NEW YORK, Nov 23 (Reuters Health) - People newly diagnosed with type 1 diabetes may benefit from an experimental therapy that appears to halt the progression of the disease and lower the requirement for insulin, new research findings suggest.

Unlike type 2 diabetes, which comprises 90% of diabetes cases and is linked to obesity, type 1 diabetes results from the destruction of insulin-producing cells in the pancreas. Frequently this destruction stems from an attack by the body's own immune system. Type 1 diabetics usually have to inject themselves with insulin to survive.

Dr. Dana Elias of Peptor, a biopharmaceutical company based in Rehovot, Israel, and colleagues have developed a protein, called DiaPep277, which blocks the destructive actions of the body's immune system against insulin-producing cells.

In a small study of 35 patients with newly diagnosed type 1 diabetes, Elias and colleagues compared DiaPep277 with an inactive placebo.

Thirty-one patients completed the 10-month study. In patients receiving DiaPep277, concentrations of a protein called C-peptide, which indicates proper insulin production, were maintained, indicating that DiaPep277 maintained insulin levels. But in the placebo group, the levels fell significantly.

Furthermore, patients taking DiaPep277 showed a reduced need for insulin, the researchers report in the November 24th issue of The Lancet. They also report that they saw no side effects from the therapy.

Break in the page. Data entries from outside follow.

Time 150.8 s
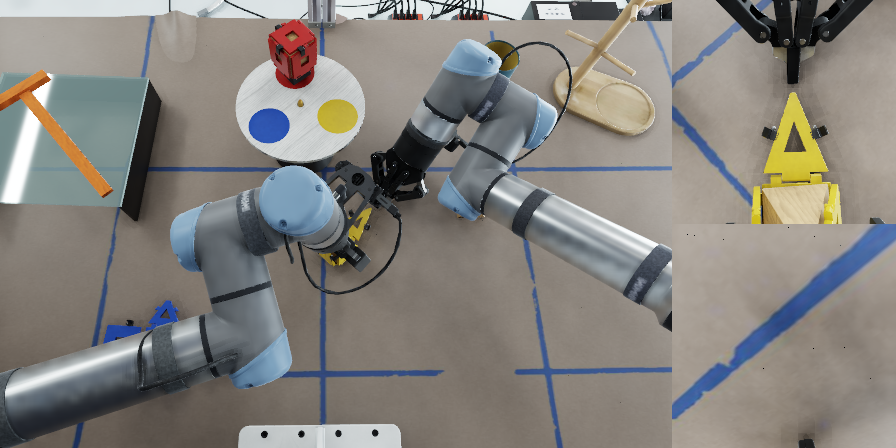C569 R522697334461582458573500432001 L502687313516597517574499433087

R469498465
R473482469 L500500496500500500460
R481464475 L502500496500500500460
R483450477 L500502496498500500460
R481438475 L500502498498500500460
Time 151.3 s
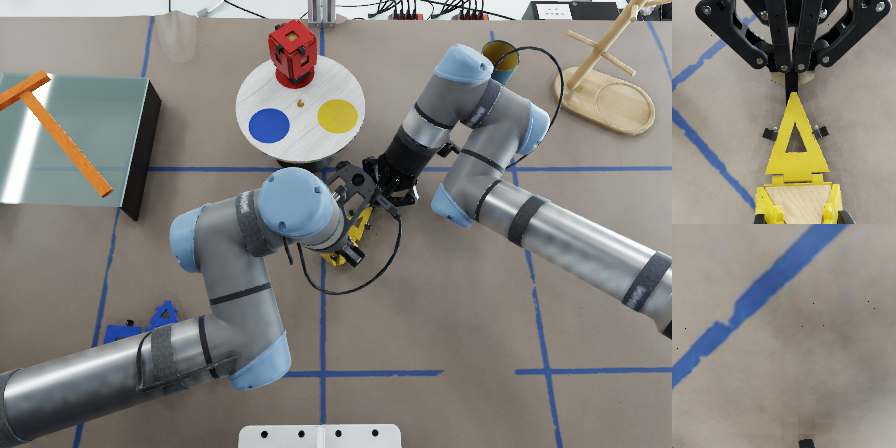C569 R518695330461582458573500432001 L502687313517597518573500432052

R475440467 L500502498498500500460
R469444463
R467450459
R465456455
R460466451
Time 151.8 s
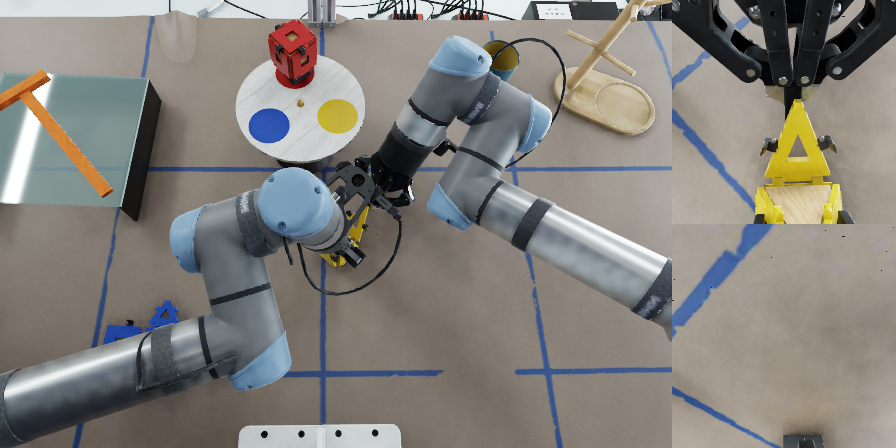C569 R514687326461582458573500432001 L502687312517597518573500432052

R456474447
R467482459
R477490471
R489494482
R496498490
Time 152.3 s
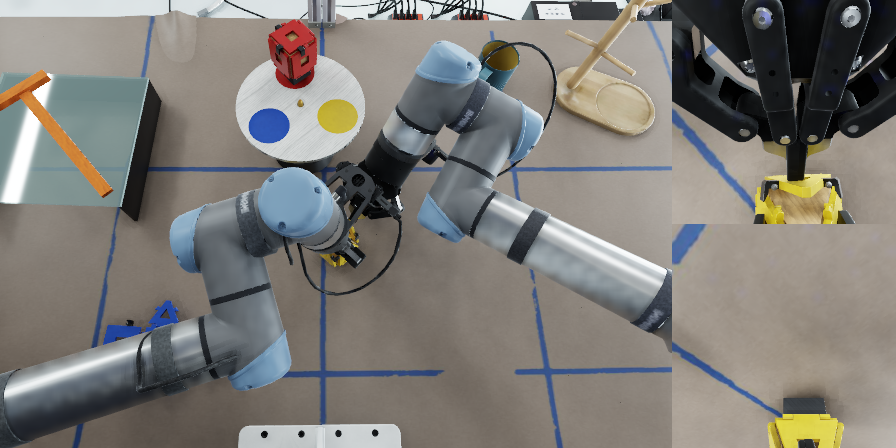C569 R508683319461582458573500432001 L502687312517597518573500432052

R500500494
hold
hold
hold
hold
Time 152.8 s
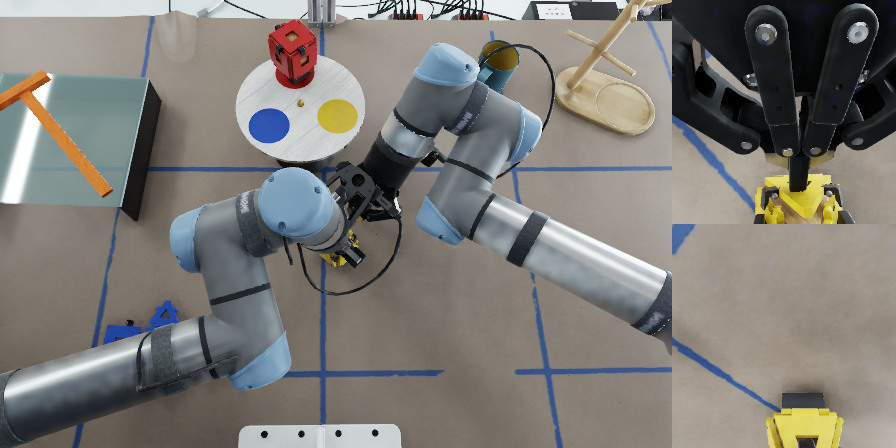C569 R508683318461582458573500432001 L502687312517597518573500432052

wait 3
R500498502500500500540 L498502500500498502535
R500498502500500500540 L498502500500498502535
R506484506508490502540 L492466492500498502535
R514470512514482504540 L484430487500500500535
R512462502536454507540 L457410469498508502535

"Although this study was small, treatment of newly diagnosed type 1 diabetes with DiaPep277 seems to preserve (a person's own) insulin production," the investigators conclude.

Elias noted that in patients already diagnosed with diabetes and requiring insulin, DiaPep277 may significantly improve their disease status and lessen insulin dependence. While the treatment does not bring back cells that have been destroyed, if given early enough it could possibly prevent diabetes, she said.

"For the last 80 years, type 1 diabetes patients could only look to improved insulin for better treatment, but no cure was available," Elias told Reuters Health. "DiaPep277 represents a major therapeutic advance in diabetes-specific treatment that targets the underlying disease, not the symptoms."

According to Elias, five DiaPep277 studies in Europe have either just been completed or are ongoing. "We are going to initiate the first study in the US in early 2002, " she said.